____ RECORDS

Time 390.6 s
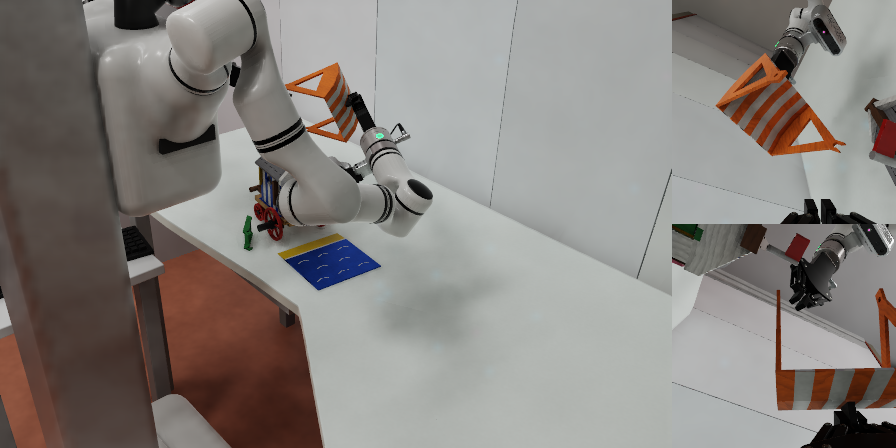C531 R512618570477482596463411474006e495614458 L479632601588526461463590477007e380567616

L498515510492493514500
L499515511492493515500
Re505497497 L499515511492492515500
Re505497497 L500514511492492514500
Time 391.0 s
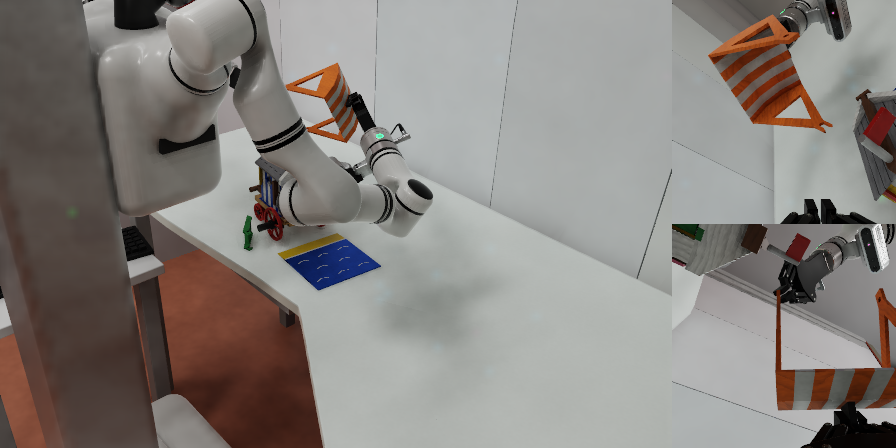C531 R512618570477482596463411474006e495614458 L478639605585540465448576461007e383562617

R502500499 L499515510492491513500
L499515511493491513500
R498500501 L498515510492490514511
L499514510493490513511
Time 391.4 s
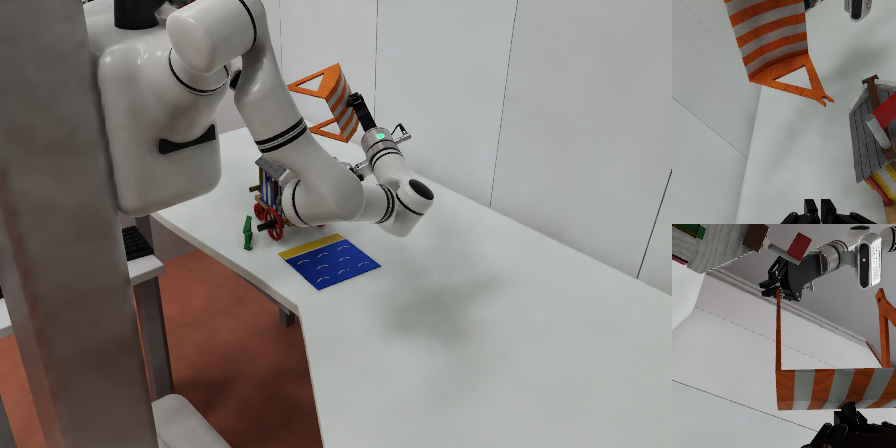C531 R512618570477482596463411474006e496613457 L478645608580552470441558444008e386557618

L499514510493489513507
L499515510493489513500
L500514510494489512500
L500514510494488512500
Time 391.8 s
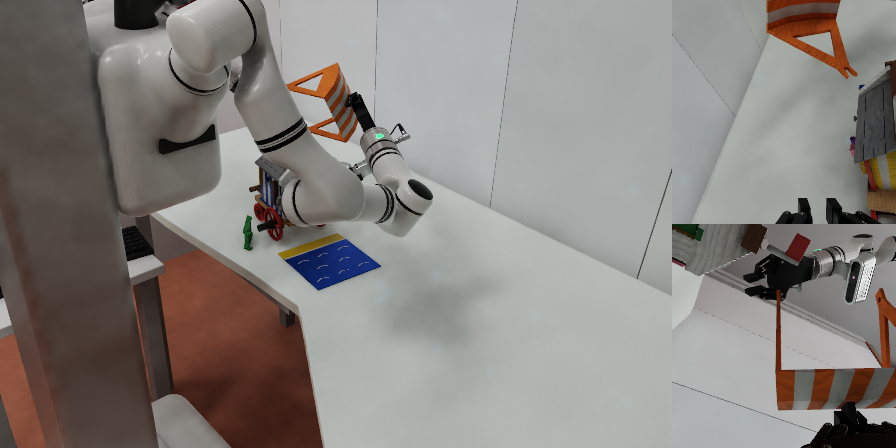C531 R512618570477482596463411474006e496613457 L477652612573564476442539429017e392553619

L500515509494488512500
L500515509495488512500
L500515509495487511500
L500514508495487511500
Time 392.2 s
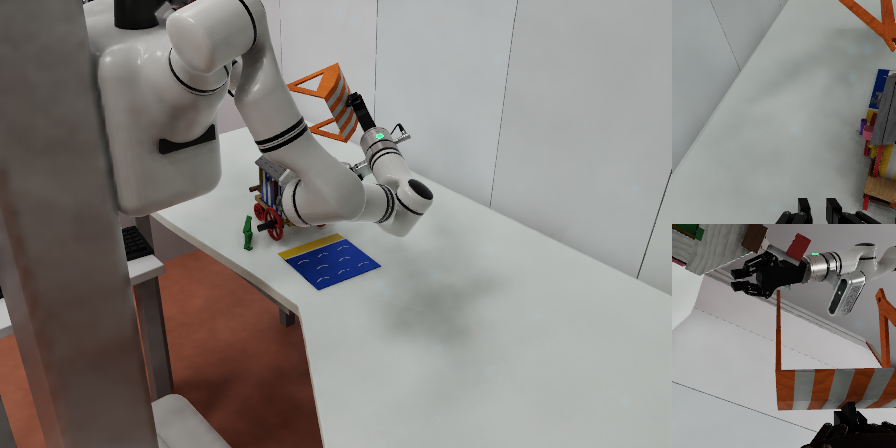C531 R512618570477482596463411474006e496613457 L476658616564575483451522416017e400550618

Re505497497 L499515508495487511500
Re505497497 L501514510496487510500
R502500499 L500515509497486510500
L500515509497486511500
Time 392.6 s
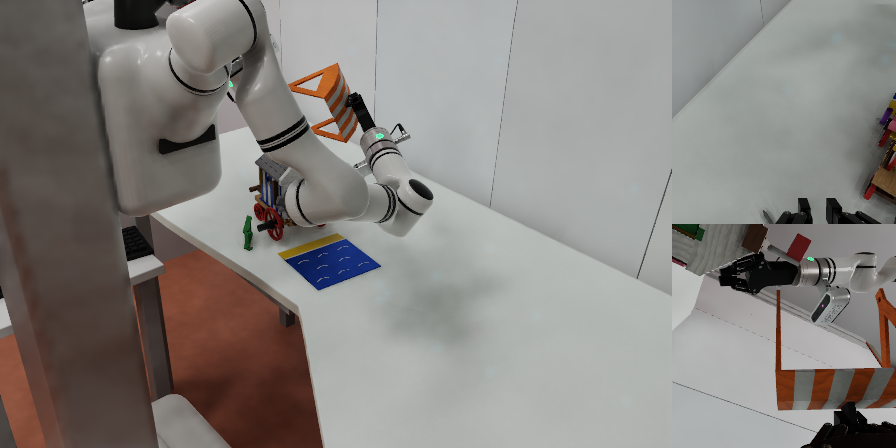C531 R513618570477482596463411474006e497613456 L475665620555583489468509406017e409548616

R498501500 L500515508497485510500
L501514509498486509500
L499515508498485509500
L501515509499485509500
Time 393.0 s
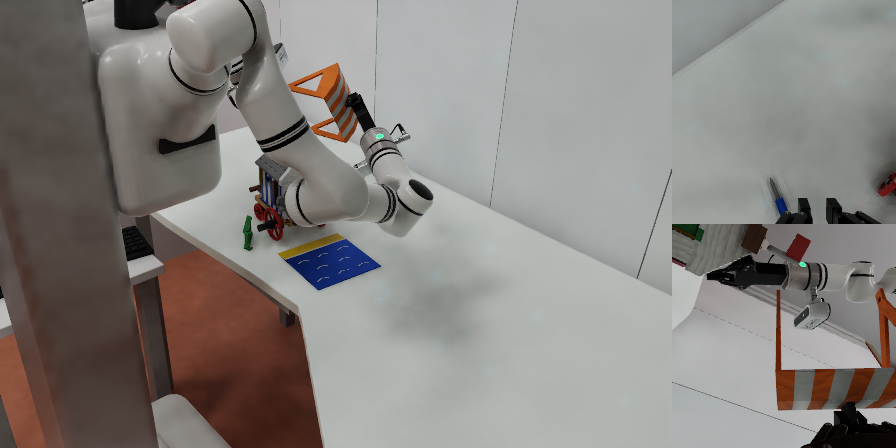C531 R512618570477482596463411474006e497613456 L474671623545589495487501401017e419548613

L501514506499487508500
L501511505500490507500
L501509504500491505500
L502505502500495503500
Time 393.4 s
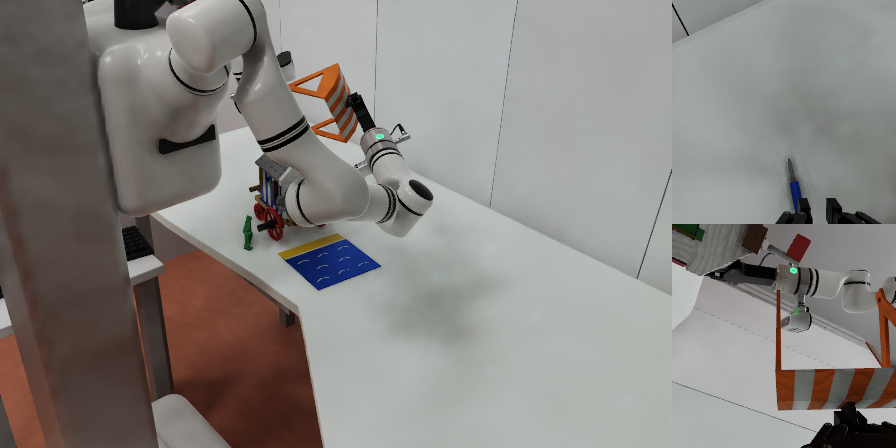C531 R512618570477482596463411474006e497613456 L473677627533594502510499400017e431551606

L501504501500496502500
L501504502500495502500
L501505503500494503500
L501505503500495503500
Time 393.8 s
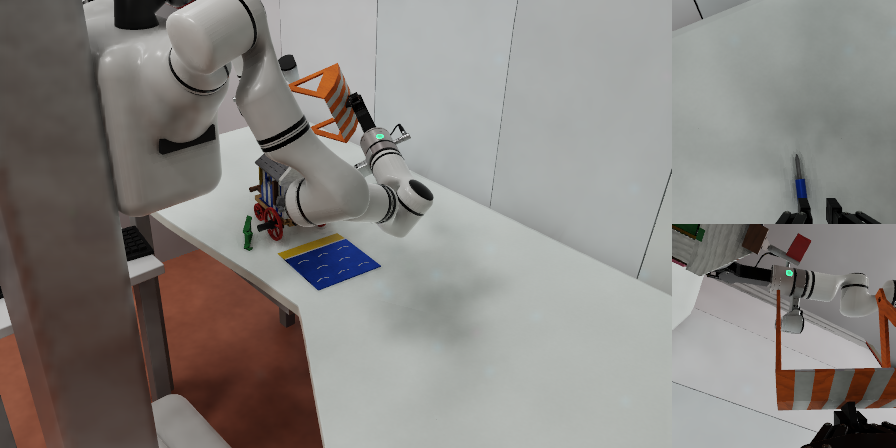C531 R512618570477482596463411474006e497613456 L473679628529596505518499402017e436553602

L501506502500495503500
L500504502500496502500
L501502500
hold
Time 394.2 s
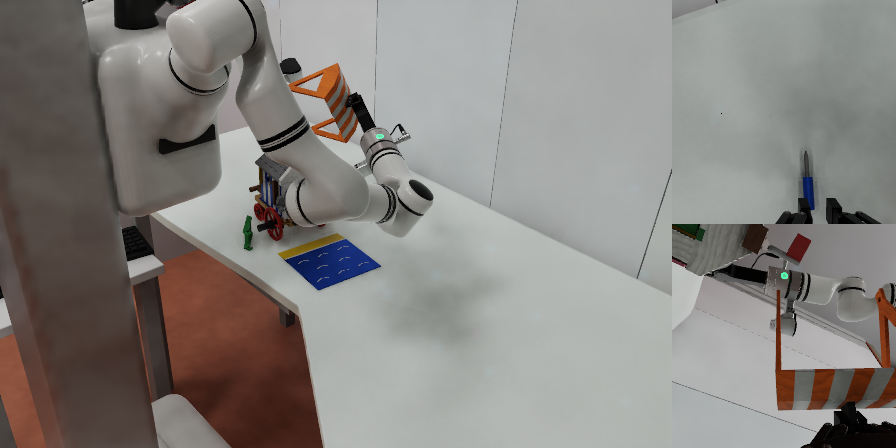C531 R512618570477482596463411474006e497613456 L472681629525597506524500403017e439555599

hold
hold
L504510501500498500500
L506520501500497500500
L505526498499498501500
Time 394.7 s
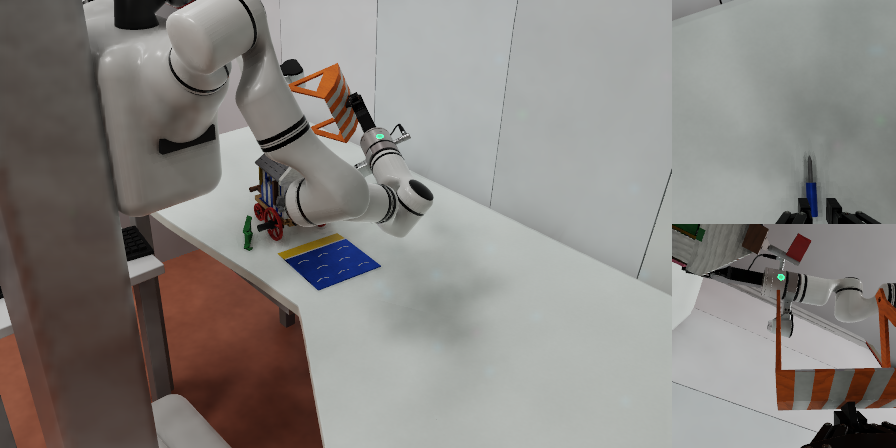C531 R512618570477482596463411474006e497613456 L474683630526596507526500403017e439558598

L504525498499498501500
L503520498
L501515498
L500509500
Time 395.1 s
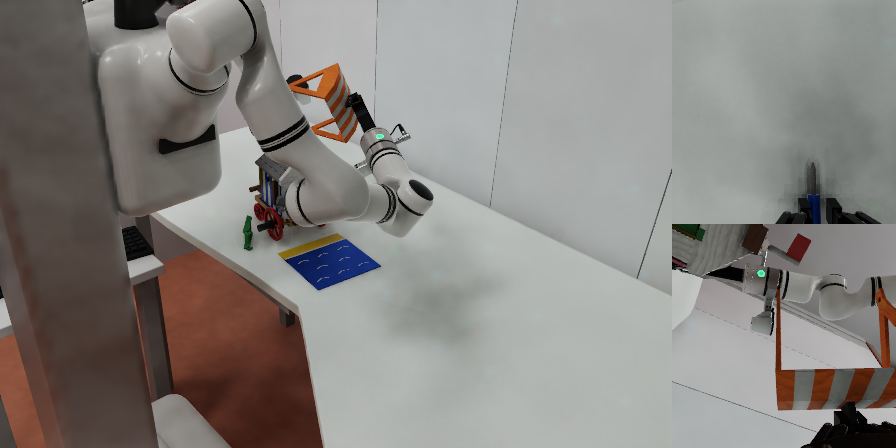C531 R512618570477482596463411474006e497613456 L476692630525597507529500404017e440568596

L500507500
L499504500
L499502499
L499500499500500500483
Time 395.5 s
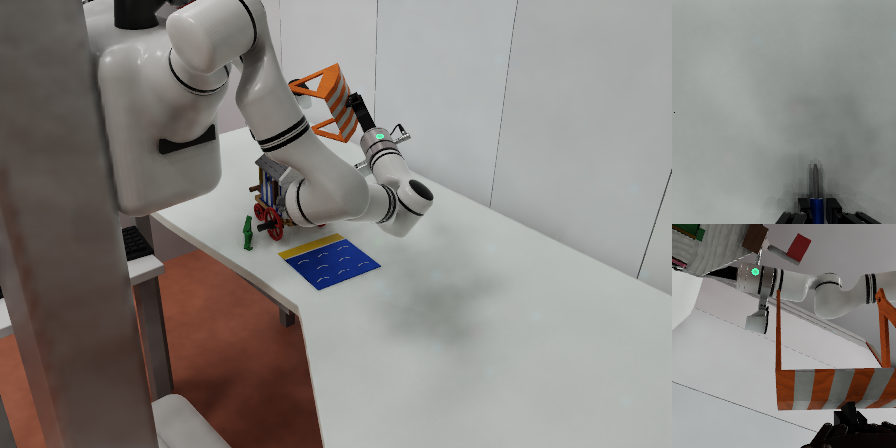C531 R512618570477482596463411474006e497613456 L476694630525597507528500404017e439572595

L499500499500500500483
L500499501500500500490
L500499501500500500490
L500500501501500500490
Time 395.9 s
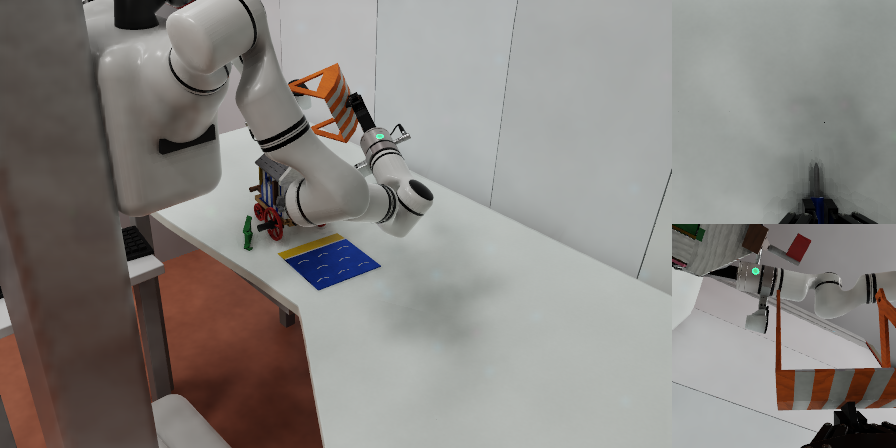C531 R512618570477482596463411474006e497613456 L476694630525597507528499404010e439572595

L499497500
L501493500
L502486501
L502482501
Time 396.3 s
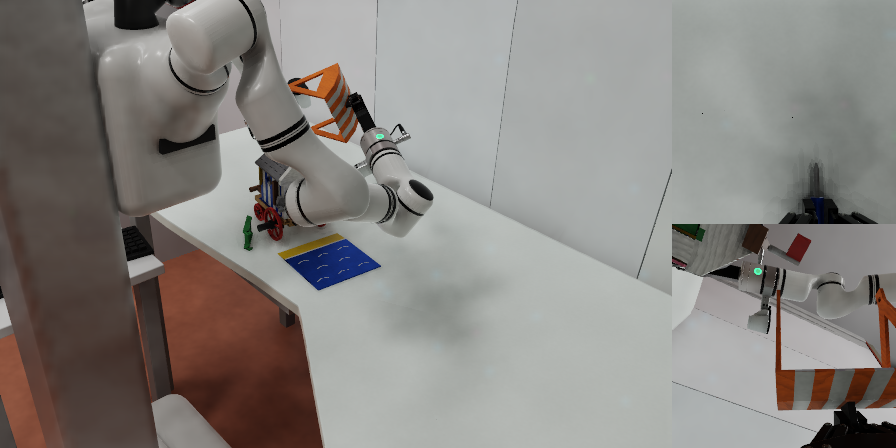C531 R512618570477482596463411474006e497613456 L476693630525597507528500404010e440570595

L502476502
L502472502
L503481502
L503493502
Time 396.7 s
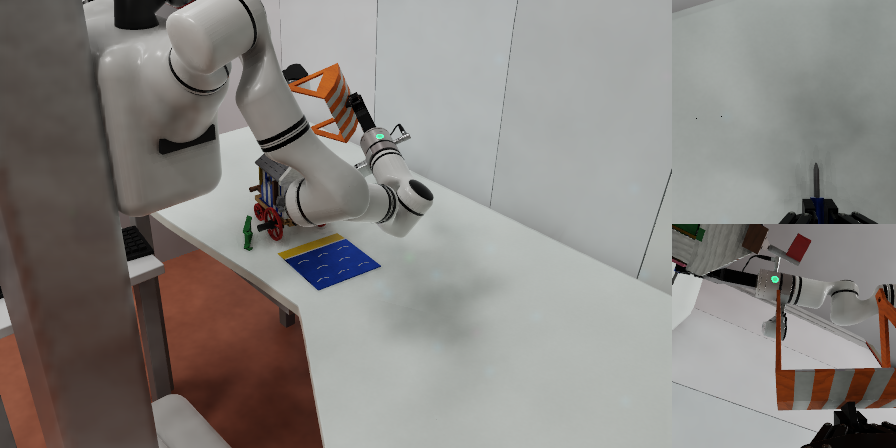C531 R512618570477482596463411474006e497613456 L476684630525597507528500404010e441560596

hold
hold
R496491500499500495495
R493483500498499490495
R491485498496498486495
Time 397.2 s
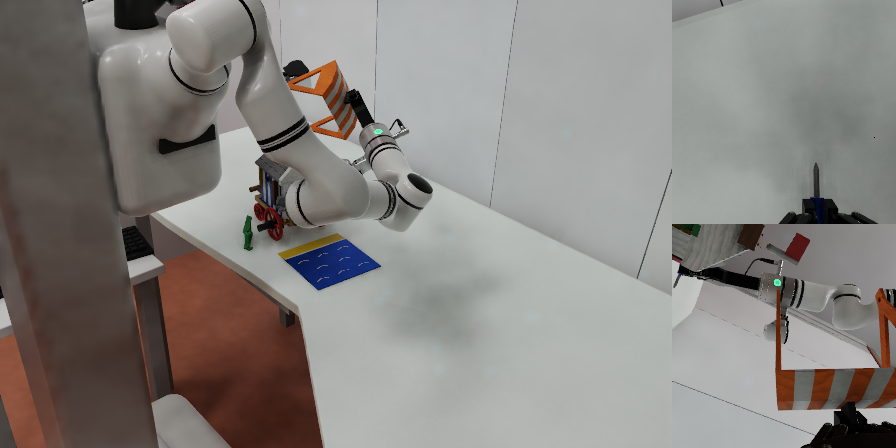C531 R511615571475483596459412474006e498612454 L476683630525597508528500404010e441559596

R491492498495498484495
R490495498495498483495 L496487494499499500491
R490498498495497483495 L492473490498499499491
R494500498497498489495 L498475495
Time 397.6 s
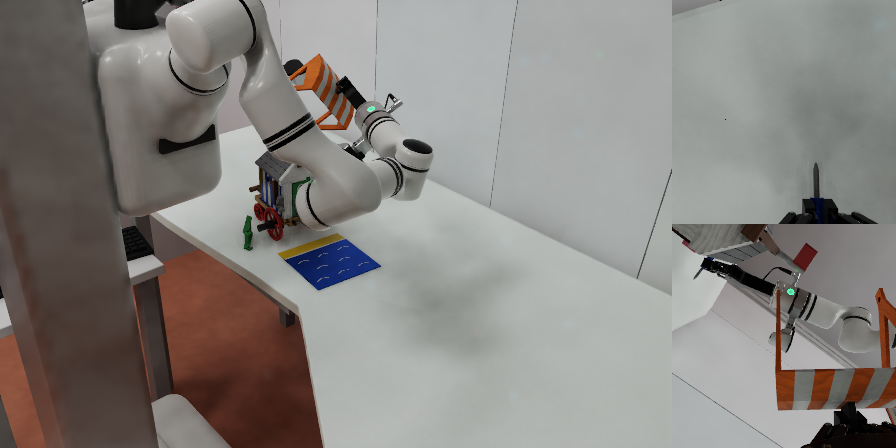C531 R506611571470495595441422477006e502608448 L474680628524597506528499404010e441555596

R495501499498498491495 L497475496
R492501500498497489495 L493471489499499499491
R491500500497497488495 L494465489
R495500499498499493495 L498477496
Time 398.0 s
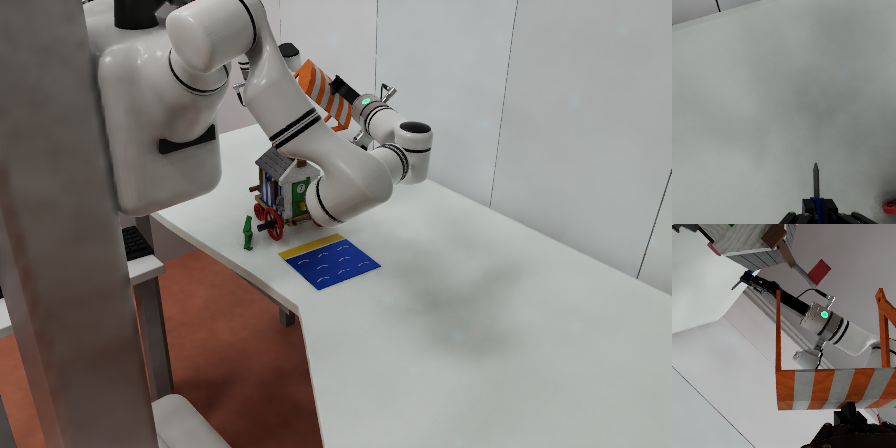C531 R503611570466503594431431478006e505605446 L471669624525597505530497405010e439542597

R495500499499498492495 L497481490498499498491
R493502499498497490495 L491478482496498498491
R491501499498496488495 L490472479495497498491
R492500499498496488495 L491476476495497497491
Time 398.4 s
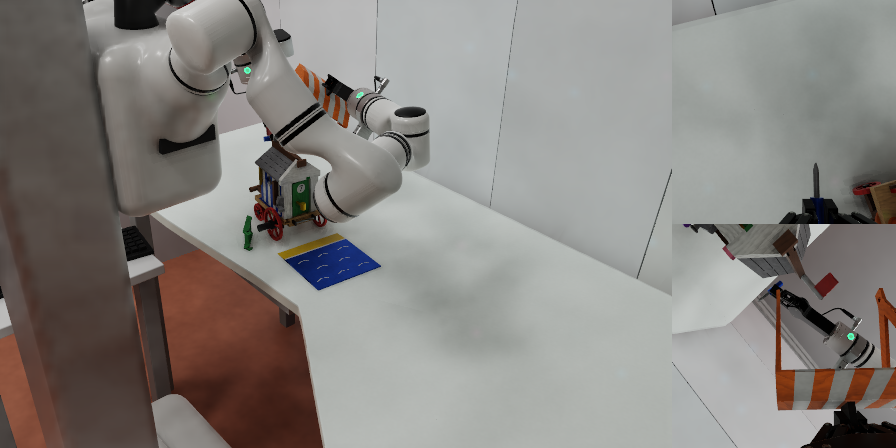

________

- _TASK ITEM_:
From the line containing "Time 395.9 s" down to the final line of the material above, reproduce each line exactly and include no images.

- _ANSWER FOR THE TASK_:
Time 395.9 s
C531 R512618570477482596463411474006e497613456 L476694630525597507528499404010e439572595

L499497500
L501493500
L502486501
L502482501
Time 396.3 s
C531 R512618570477482596463411474006e497613456 L476693630525597507528500404010e440570595

L502476502
L502472502
L503481502
L503493502
Time 396.7 s
C531 R512618570477482596463411474006e497613456 L476684630525597507528500404010e441560596

hold
hold
R496491500499500495495
R493483500498499490495
R491485498496498486495
Time 397.2 s
C531 R511615571475483596459412474006e498612454 L476683630525597508528500404010e441559596

R491492498495498484495
R490495498495498483495 L496487494499499500491
R490498498495497483495 L492473490498499499491
R494500498497498489495 L498475495
Time 397.6 s
C531 R506611571470495595441422477006e502608448 L474680628524597506528499404010e441555596

R495501499498498491495 L497475496
R492501500498497489495 L493471489499499499491
R491500500497497488495 L494465489
R495500499498499493495 L498477496
Time 398.0 s
C531 R503611570466503594431431478006e505605446 L471669624525597505530497405010e439542597

R495500499499498492495 L497481490498499498491
R493502499498497490495 L491478482496498498491
R491501499498496488495 L490472479495497498491
R492500499498496488495 L491476476495497497491
Time 398.4 s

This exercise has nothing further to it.